10 September 2006

quintessentially australian ways to die

I don't want to buy into the Steve Irwin malarky, because I don't give that much of a shit. It's sad that someone has died (in quite surprising circumstances it must be said) + Steve-o probably did at least as many good as completely stupid things. Beyond that, I have to confess that I didn't know the man personally.

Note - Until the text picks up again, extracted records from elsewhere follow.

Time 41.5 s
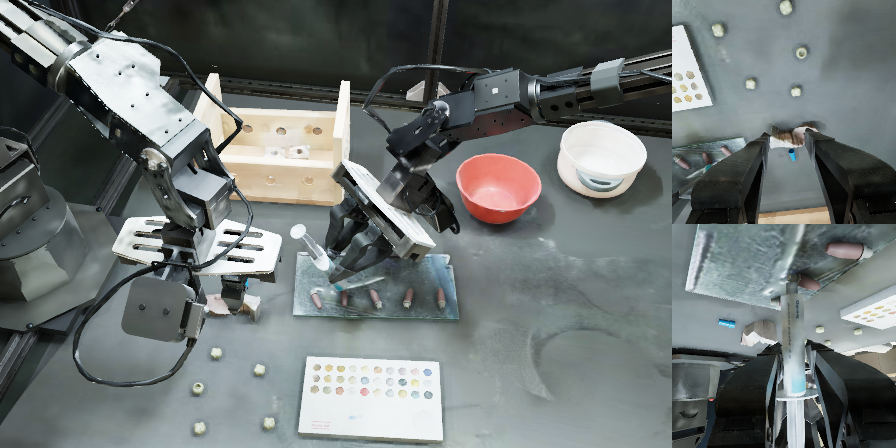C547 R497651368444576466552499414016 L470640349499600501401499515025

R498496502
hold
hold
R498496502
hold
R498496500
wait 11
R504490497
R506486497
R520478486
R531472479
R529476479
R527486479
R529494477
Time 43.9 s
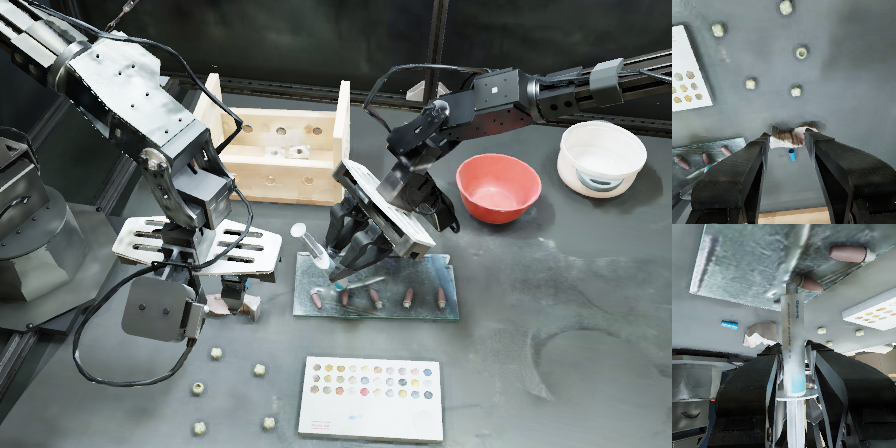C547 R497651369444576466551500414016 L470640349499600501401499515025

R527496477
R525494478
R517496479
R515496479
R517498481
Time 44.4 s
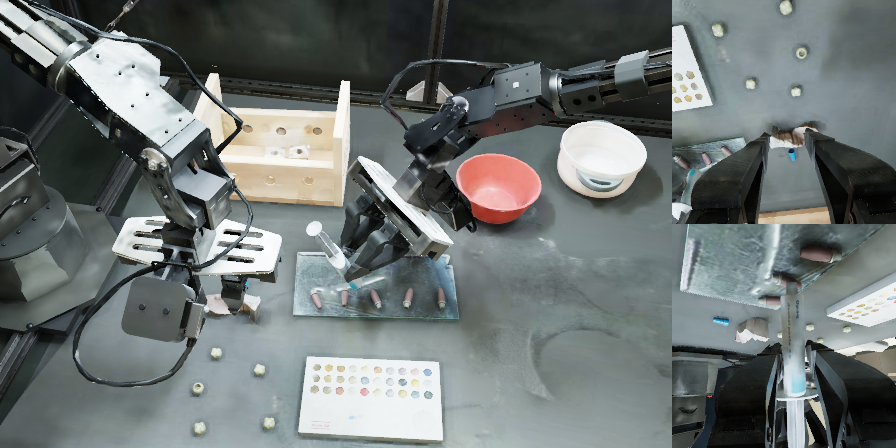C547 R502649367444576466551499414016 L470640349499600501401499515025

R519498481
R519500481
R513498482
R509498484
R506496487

What does fascinate + in many respects amuse me is the cult of public grief that springs up around these kinds of events. People who may barely have mourned their own nana's passing are suddenly hysterical. And all manner of morons are leaping up + down with something to say.

Some favourites:
--Naomi Robson's addition to her proven track-record of complete idiocy. Good gawd I loathe that woman.
--Russ + Germaine stepping forward to offer the voice of Australia - one right, one left but both equally ill-considered + sensational.
--And our very own leader once again adding his tokenistic + silly comments to the milieu, saying that Irwin's death occurred in "quintessentially Australian circumstances". Keep yer lid on, Johnny-boy! I mean, seriously, we have four cases of death by stingray in recorded Australian history. Compare that to 47,512 of cardiovascular disease in 2004 alone + you may agree that heart disease is the quintessential Aussie method of death. Next comes cancer. No mention of crocs, let alone stingrays. So how, exactly, this qualifies as quintessential is a mystery to me.

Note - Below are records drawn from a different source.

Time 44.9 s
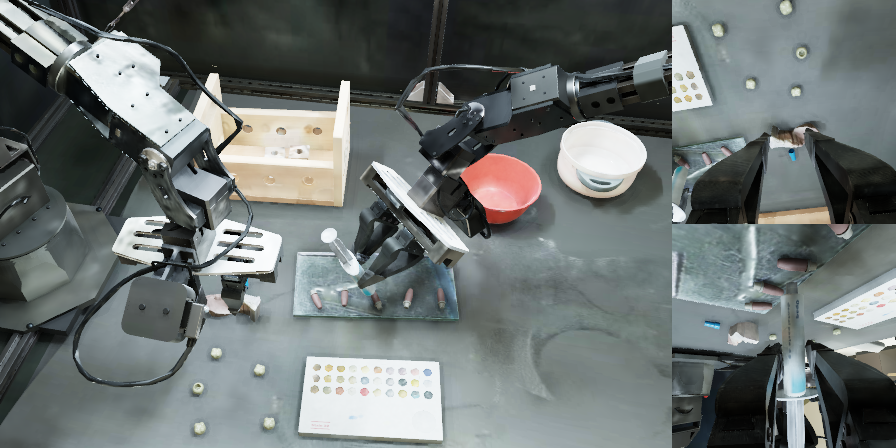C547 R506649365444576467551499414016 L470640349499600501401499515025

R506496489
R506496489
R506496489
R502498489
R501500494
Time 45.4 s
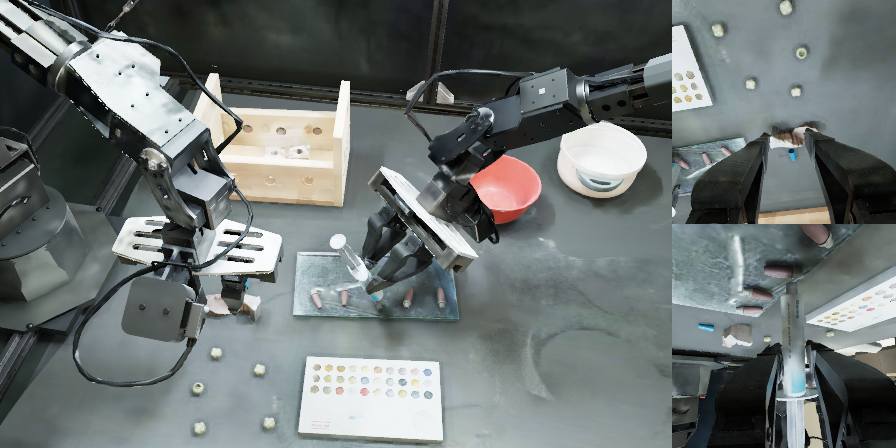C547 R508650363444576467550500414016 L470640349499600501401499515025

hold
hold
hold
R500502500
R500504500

I've entertained myself for the last few days, thinking of other means of death that might qualify as quintessentially Australian. Choking on a ring-pull from a beer can maybe. Being pummelled to death by a boxing kangaroo, or suffocated by a cuddly koala-beer. Insert the cliche of your choice here.

We visited Mewi, Steve + Manu in the Mountains yesterday (more on that later) + Steve confessed to an irrational fear of pressure-cookers. He was telling us that when he encountered them in China he would cross to the other side of the road in order to avoid them. I had a sudden thought that death by exploding pressure-cooker might be a quintessentially Chinese way to die... ?

If you have any thoughts on the quintessence of death - in any of its guises - please feel free to add your comments!

1 comment:

crybaby said...

having your akubra fall into your eyes whilst crossing the road and being run over by a commodore.